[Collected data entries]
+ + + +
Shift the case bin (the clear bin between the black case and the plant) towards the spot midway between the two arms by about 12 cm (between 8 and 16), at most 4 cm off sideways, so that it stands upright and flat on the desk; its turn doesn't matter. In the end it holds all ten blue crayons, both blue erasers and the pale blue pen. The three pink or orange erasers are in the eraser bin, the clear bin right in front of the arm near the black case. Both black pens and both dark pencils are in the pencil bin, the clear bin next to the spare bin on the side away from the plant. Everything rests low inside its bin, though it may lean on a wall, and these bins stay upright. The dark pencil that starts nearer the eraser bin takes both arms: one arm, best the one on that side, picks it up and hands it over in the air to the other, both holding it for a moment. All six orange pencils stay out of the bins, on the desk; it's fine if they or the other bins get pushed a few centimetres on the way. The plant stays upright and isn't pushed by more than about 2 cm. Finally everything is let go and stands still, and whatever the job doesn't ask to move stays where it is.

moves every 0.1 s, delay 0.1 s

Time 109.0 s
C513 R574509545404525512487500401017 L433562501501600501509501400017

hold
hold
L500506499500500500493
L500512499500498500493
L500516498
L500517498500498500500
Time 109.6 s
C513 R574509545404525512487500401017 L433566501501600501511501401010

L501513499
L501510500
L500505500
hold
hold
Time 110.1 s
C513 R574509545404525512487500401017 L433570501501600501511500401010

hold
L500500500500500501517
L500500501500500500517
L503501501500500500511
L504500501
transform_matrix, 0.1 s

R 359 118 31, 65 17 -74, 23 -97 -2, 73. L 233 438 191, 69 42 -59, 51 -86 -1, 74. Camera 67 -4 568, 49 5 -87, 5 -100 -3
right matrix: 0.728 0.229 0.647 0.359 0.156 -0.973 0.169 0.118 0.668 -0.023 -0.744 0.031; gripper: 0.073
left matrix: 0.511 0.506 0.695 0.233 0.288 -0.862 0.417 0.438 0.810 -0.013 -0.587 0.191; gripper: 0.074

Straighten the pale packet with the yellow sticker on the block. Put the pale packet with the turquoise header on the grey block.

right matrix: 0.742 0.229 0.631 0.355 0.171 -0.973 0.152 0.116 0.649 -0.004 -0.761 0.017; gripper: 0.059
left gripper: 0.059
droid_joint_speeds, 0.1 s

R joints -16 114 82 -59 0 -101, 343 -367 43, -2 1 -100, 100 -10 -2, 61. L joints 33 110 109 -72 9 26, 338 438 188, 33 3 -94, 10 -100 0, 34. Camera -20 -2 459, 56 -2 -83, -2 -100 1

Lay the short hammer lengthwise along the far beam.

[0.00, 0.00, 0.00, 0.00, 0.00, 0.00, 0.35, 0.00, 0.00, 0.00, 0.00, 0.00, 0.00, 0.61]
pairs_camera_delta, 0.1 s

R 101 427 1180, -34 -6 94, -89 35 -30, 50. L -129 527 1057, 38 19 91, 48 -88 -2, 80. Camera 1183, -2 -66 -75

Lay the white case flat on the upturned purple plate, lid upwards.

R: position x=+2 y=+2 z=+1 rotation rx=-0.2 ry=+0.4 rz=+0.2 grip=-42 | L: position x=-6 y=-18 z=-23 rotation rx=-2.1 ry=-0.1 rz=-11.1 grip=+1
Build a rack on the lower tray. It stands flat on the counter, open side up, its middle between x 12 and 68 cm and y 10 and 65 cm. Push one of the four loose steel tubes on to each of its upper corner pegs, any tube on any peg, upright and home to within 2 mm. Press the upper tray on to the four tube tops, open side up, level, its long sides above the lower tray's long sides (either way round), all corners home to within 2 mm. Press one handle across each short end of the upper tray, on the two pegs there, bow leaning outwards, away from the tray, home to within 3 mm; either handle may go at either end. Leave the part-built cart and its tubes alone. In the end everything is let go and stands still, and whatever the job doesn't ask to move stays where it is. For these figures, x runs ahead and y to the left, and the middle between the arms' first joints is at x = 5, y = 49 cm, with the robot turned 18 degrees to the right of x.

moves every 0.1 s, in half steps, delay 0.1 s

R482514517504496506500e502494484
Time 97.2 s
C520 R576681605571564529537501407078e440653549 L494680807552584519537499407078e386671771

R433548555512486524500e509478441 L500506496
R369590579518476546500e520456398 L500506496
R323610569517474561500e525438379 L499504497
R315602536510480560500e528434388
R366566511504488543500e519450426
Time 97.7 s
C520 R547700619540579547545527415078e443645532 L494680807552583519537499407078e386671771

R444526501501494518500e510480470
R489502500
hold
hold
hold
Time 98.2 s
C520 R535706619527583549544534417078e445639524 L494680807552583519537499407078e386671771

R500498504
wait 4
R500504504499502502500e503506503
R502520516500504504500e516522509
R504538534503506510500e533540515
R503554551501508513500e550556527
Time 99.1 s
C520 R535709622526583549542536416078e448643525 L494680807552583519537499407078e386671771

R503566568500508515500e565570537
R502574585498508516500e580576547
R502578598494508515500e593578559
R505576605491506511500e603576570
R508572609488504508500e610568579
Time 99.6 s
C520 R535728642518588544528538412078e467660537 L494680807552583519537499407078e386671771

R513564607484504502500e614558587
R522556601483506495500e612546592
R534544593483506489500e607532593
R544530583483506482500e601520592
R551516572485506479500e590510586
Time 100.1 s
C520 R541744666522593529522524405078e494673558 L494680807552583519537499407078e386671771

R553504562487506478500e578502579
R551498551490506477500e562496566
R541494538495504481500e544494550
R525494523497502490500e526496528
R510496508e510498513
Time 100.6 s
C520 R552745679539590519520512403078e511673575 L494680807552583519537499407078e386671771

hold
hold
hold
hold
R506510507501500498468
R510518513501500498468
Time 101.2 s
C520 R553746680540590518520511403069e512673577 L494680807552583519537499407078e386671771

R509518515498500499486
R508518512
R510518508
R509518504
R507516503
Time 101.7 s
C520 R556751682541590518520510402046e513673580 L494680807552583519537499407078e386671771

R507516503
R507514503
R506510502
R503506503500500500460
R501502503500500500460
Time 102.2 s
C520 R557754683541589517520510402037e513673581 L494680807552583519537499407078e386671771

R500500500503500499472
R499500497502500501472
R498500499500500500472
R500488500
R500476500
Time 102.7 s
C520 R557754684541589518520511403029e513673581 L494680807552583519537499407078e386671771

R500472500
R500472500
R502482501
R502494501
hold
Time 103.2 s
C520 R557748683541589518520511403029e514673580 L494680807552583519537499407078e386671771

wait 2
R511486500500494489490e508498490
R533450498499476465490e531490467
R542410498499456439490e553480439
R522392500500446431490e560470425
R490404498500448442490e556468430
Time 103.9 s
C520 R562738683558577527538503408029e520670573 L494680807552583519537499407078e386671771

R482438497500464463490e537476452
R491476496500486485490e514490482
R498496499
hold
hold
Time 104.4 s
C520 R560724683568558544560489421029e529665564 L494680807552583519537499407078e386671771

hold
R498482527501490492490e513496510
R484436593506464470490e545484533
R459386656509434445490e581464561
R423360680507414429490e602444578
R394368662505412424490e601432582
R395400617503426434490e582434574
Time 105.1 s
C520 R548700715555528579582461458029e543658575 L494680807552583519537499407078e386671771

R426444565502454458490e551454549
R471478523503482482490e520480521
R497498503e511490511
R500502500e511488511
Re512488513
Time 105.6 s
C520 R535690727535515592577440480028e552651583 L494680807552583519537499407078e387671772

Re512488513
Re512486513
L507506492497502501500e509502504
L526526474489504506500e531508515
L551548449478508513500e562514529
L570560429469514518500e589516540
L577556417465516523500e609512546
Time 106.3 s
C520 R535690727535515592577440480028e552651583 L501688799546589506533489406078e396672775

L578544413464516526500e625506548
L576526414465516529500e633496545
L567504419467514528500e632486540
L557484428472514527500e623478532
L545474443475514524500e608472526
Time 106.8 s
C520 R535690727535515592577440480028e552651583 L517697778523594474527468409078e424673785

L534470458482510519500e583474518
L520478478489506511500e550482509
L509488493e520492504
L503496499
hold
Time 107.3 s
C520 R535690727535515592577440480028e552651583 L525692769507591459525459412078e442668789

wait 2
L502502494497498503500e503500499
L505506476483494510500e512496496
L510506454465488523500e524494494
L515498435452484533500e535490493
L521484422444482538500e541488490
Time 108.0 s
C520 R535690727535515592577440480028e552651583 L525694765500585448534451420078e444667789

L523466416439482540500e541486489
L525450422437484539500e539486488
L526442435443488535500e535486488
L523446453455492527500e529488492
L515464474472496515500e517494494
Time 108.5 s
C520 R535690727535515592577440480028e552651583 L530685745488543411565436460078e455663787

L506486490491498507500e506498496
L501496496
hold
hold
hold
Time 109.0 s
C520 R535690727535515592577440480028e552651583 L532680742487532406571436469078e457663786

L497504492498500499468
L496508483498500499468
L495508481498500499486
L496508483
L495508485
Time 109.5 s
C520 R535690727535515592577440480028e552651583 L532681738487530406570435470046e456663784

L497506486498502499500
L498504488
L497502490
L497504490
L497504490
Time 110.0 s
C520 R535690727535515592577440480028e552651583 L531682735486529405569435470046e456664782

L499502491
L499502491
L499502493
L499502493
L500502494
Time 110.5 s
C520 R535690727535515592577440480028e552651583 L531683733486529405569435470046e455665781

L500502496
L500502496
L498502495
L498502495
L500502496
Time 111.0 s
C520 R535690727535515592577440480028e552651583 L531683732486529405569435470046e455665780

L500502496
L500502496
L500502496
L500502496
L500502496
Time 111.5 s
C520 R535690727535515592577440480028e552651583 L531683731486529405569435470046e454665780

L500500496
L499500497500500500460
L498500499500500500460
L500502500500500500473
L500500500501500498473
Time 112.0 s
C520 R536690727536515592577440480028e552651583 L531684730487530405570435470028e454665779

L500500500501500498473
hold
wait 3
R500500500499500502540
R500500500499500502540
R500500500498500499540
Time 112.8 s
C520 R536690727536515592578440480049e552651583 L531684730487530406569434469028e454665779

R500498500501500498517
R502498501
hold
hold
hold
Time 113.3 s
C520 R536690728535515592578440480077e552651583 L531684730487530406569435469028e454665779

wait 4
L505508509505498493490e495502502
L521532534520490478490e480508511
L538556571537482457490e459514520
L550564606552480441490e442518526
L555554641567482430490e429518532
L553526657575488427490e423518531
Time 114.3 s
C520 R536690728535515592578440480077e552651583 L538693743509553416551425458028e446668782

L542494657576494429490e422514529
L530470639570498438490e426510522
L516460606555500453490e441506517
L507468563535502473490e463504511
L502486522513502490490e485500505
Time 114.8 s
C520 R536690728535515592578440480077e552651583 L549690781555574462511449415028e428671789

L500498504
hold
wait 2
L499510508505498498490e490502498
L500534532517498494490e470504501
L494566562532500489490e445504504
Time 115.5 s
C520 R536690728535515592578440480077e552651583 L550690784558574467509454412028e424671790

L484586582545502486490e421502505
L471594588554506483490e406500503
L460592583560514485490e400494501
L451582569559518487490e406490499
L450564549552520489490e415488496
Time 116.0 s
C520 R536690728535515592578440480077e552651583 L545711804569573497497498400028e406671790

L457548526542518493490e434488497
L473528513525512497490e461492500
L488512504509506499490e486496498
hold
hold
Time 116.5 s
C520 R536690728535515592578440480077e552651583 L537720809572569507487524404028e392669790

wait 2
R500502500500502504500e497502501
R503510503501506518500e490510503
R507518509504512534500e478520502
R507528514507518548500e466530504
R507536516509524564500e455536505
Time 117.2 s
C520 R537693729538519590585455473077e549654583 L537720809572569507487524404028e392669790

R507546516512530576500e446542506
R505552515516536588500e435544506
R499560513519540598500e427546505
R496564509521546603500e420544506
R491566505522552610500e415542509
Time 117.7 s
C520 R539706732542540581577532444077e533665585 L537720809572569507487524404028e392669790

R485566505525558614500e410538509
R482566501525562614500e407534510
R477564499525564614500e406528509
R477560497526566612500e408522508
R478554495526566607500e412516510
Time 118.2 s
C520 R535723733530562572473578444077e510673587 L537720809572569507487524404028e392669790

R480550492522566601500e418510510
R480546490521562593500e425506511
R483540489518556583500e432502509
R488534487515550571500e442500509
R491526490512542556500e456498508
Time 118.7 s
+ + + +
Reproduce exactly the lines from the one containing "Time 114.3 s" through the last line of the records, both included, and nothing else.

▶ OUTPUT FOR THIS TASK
Time 114.3 s
C520 R536690728535515592578440480077e552651583 L538693743509553416551425458028e446668782

L542494657576494429490e422514529
L530470639570498438490e426510522
L516460606555500453490e441506517
L507468563535502473490e463504511
L502486522513502490490e485500505
Time 114.8 s
C520 R536690728535515592578440480077e552651583 L549690781555574462511449415028e428671789

L500498504
hold
wait 2
L499510508505498498490e490502498
L500534532517498494490e470504501
L494566562532500489490e445504504
Time 115.5 s
C520 R536690728535515592578440480077e552651583 L550690784558574467509454412028e424671790

L484586582545502486490e421502505
L471594588554506483490e406500503
L460592583560514485490e400494501
L451582569559518487490e406490499
L450564549552520489490e415488496
Time 116.0 s
C520 R536690728535515592578440480077e552651583 L545711804569573497497498400028e406671790

L457548526542518493490e434488497
L473528513525512497490e461492500
L488512504509506499490e486496498
hold
hold
Time 116.5 s
C520 R536690728535515592578440480077e552651583 L537720809572569507487524404028e392669790

wait 2
R500502500500502504500e497502501
R503510503501506518500e490510503
R507518509504512534500e478520502
R507528514507518548500e466530504
R507536516509524564500e455536505
Time 117.2 s
C520 R537693729538519590585455473077e549654583 L537720809572569507487524404028e392669790

R507546516512530576500e446542506
R505552515516536588500e435544506
R499560513519540598500e427546505
R496564509521546603500e420544506
R491566505522552610500e415542509
Time 117.7 s
C520 R539706732542540581577532444077e533665585 L537720809572569507487524404028e392669790

R485566505525558614500e410538509
R482566501525562614500e407534510
R477564499525564614500e406528509
R477560497526566612500e408522508
R478554495526566607500e412516510
Time 118.2 s
C520 R535723733530562572473578444077e510673587 L537720809572569507487524404028e392669790

R480550492522566601500e418510510
R480546490521562593500e425506511
R483540489518556583500e432502509
R488534487515550571500e442500509
R491526490512542556500e456498508
Time 118.7 s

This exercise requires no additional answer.